Conundrum - to replicate or recreate?

I’ve inherited a suite of 20 databases which provide weekly financials. The application is replicated to a cluster server. The databases are informational only, they are not modified by users.

A weekly scheduled agent deletes all existing documents. Then a scheduled compaction runs. After that, another scheduled agent imports new financials and parses them into the databases.

The databases are small, but there can be 275,000 docs added per database. Deletion stubs are currently purged every 15 days, so there can be up to 750,000 stubs on a database. Replication can be problematic and time consuming.

Currently, I disable replication while the scheduled agents run, then enable it again.

I’m debating using an agent to delete and recreate the cluster replicas, instead of replicating them. Would that be less efficient or more efficient than using the replicator to update the data?

TIA,

Kristin

Subject: RE: Conundrum - to replicate or recreate?

I’m not sure exactly what you’re considering, but if you mean to delete all replicas of the databases and create brand new ones that therefore contain no deletion stubs, I wouldn’t do that. The databases will also will have new replica IDs and new database IDs (a hidden value), so people who have the database in their bookmarks, their clients would be expecting a different replica ID at the old path. This is likely to cause problems, especially if they create a local replica.

I would suggest rather than deleting and recreating all the documents, you only delete documents corresponding to rows that are actually deleted, and only update or create documents for rows that have been actually updated.

Performance basics for developers (whitepaper) briefly discusses this exact case. The sandbox download referenced in the article contains an agent showing how to replicate data with a relational database.

Subject: RE: Conundrum - to replicate or recreate?

There is a ServerA & ServerB. ServerA is the production server that runs all of the script to manage the content. ServerB is clustered with ServerA and resides on the other side of the firewall. The data in the application files needs to be accessable on ServerB and is read-only.

I am considering deleting the databases from ServerB just before the production agents run on ServerA, and then using xcopy to put a new copy of the replica’s onto ServerB from ServerA after the agents finish running. This would not generate a new replica ID, but it might cause other problems I am not aware of.

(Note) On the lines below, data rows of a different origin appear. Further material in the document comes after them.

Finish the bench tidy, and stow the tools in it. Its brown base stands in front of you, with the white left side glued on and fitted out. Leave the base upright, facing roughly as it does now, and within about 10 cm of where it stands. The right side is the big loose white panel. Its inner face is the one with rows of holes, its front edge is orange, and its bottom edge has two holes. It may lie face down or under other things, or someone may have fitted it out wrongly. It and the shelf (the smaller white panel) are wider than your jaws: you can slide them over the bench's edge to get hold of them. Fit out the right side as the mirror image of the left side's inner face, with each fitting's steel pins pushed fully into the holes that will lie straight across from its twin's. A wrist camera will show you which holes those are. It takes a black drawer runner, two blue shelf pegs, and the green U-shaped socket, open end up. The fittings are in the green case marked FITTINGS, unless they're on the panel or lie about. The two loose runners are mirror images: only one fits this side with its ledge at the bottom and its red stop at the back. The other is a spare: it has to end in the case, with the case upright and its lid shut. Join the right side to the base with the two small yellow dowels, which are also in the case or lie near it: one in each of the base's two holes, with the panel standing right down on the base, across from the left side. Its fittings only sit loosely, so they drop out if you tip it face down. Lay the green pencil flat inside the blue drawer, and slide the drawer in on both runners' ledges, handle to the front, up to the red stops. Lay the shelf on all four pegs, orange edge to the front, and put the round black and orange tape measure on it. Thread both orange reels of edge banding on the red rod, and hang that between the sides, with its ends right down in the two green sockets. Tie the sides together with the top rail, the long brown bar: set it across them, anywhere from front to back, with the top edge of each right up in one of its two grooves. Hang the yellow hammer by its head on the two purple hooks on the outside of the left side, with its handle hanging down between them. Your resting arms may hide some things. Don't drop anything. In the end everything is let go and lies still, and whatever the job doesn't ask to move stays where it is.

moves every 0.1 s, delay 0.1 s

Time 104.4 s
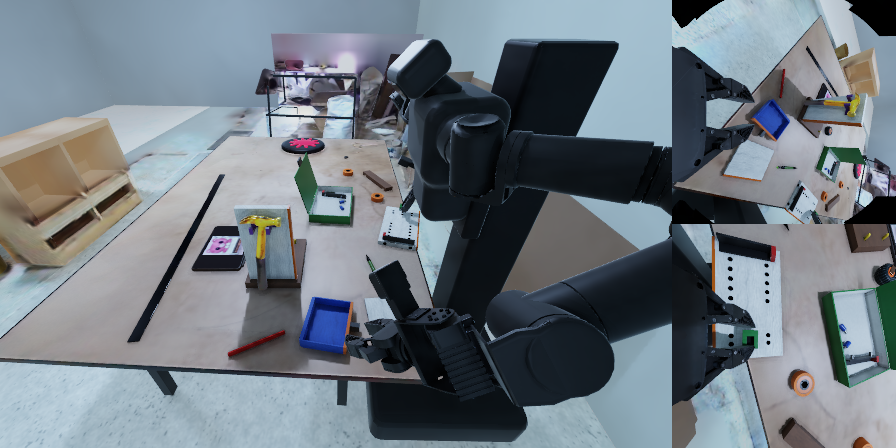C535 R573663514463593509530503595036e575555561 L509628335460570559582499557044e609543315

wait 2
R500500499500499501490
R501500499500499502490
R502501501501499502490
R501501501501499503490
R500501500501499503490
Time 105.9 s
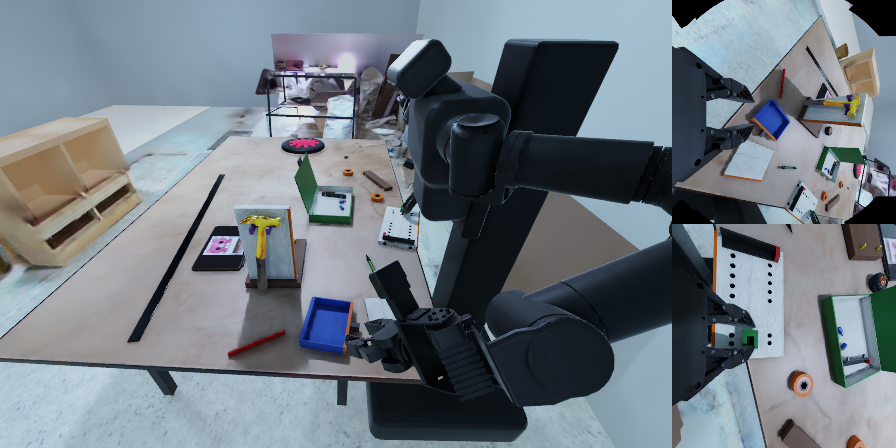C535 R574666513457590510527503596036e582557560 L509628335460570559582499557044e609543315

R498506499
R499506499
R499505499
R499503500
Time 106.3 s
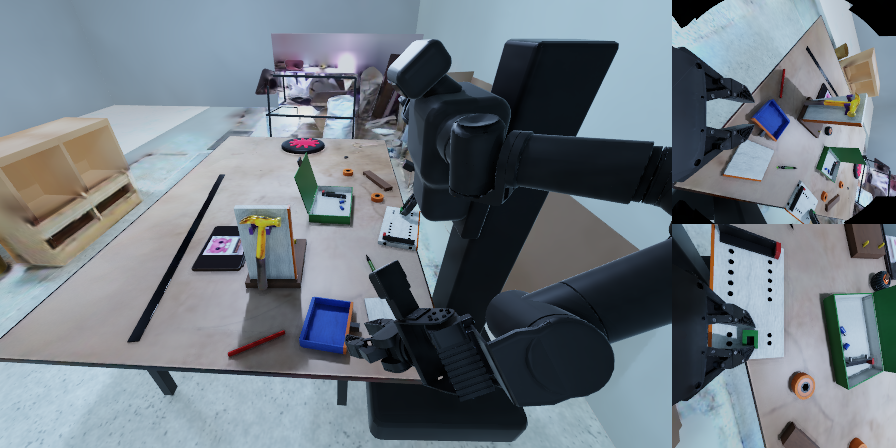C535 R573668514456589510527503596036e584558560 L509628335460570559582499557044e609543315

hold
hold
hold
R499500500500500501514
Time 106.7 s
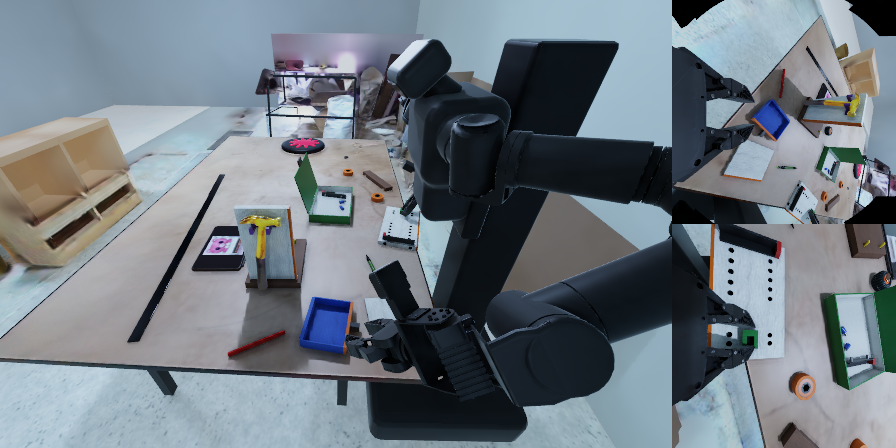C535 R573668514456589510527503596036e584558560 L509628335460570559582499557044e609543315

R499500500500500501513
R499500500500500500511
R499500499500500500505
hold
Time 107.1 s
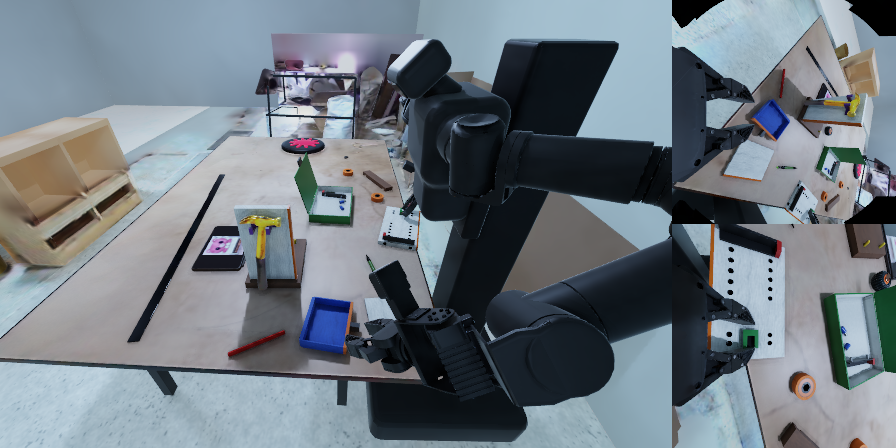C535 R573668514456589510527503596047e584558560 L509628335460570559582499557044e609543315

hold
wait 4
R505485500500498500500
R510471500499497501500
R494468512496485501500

The benefit I am hoping to get from doing this is that the xcopy will take about 10 minutes where replication takes approx 6 hours.

I’m mostly concerned about what using file copy will do to the view indexes.

Subject: RE: Conundrum - to replicate or recreate?

Using file operations to delete an nsf from a server is a bit fraught, because the file might be locked if the server is using it, so you might not be able to. I don’t think the view indexes would be a problem. These are just stored in the NSF, and if the file is not in use, there shouldn’t be any information in memory about the old database that would be rendered invalid by your replacing it.

It’s generally a bad idea to create new replicas via file copy because then the replicas then have the same database ID, which raises the possibility of duplicate UNIDs between documents created on different servers. However, since there’s only one server creating documents, it shouldn’t be a problem in your case.

There will be a problem with replication if there are any other servers or local replicas that replicate with the copy you delete and replace. Because the new copy will not remember replicating with any of those other servers, it will want to do a full replication. Of course, since you’ve deleted and re-created every document, it effectively of needs to do that anyway, but that illustrates the whole problem. By doing the file copy, you will have fixed your hours-long replication, but you haven’t done one thing for everyone else’s hours-long replication.

In addition, by deleting and recreating every document, you invalidate all links people may create to the documents (doclinks and URL links). So if someone sends a co-worker an email saying, “look at this!” with a doclink, the recipient clicks the link the next morning and are told “document has been deleted.” The information they were sent a link to does exist in the database, but because it’s in a new document, they have no way to find it using the link.